Tuesday, February 24, 2009

I haven't had this much fun in a while. I've missed my friends, a lot. It was nice seeing everyone again last night that I haven't seen in quite some time. It is going to be happening more often from here on out.

I am also starting to appriciate the little things that I use to take for granted. My mom made me hot chocolate this morning. (: She does a lot of little things that I tend to not thank her for. She is the best!

It's easy to just get so in routine and pass by all the little things. I'm glad I am realizing this now rather than later. I know I will miss them when they are gone but I am hoping that they are around for quie a while. (:

I can't wait to have my best friend back home for a week. It has been almost a year, way too long. I am so stoked! JuJu<3


I wanted more from this..




edit;;;
Britani had her baby today! (: I am going to go see her later on, i'm excited.

Monday, February 23, 2009

Pick and Choose Your Battles

Someone once told me that when it comes to relationships you have to pick your battles because some things just work themselves out in time. You just have to figure out what is worth dealing with alone so that the end result will be better and what is worth trying to talk about it but we all know that talking with men never goes over well. They will always point the finger back to you, you just have to be strong enough to know that no matter what is said and done you stood up for yourself and what you thought was the problem. Don't even let a man tell you that you are dumb for being bothered by something. They can't always see the bigger picture and almost never see things from your point of view.

It makes a lot of sense really when I think about it and look at past relationships, my current one and other people's relationships.

It's time I learn when to keep my mouth shut and when to speak up.

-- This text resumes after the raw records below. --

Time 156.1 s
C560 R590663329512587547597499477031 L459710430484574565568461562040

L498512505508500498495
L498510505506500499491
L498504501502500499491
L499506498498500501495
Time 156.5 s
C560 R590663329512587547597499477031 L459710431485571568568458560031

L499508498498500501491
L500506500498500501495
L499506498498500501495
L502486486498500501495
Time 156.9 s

Clearly I always get the two mixed up..




This is when you take a step back and ask yourself,
"Is this what I really want with my life?"

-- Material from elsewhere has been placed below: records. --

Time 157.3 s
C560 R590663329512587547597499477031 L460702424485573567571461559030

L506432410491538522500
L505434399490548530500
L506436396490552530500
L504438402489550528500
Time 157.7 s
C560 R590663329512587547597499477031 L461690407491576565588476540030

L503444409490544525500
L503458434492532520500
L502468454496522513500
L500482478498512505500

Wednesday, February 18, 2009

Monday, February 16, 2009

It's time I slow down

and stop caring so much and just have fun.

I don't want to be so serious, this to be so serious.

So from here on out, It's just fun.

I'm done holding back, judge me all you want to. (:

Sunday, February 15, 2009

chocolate covered strawberries Pictures, Images and Photos

the way to win my heart. (:
mmmmmm

Thursday, February 12, 2009

I guess I'm not putting enough effort into this

because the efforts I am making

are clearly going unnoticed.

I really am trying, I just wish you could see it too.

Wednesday, February 11, 2009

I FEEL LIKE A PIECE OF MEAT!

Lately everytime I sign on Myspace or Facebook all I have is a full inbox of messages from weridos.

WTF?

They all start by saying " I think you are so beautiful (or sexy) I would love to get to know you"

First of all, fuck the word sexy. I hate that word.
Second, they only want to get to know me because of how I look.
For all they know that isn't even my real picture. Maybe im 5'3 and 250 lbs.
I enjoy trips to mcdonalds about three times a day and I have no job and don't go to school so basically I am a waste of space because all I do is eat and sit around on my rather large ass all damn day.

Fuck. I am so over it.

I don't give a fuck about who you are or what you do for fun or in your spare time. I am in no way interested in you or what you have to offer. (esp since most of these guys are atleast 6 years older than me)

I have the most amazing person in my life currently and I don't want or need anyone else.

I just wish all these people would leave me alone. It is so annoying and all of the messages are basically the same. Telling me i'm pretty and asking for my number and if we can hangout. NO BITCH, YOU CAN'T HAVE MY NUMBER AND YOU WILL NEVER EVER HAVE A CHANCE WITH ME.

I must look like a skeeze or something, I don't know. I mean, I'm not even that pretty to begin with.

Sunday, February 8, 2009

Photobucket

I love when people take pictures of me sleeping.

Monday, February 2, 2009

Finally

taking the steps needed to start getting my life in order.

I couldn't be any more excited! (:

I just have to make it through this semester and then I am done with TCC and on my way to Massage Therapy.

No one is going to stop me this time. I am done letting other people control my life and what I do with it. It's time for me to step up. If you don't like it then you can kick rocks, as Branden would say. haha

(:

so stoked!

However, I will end up back in school to get my degree in Business it's just going to take me a while.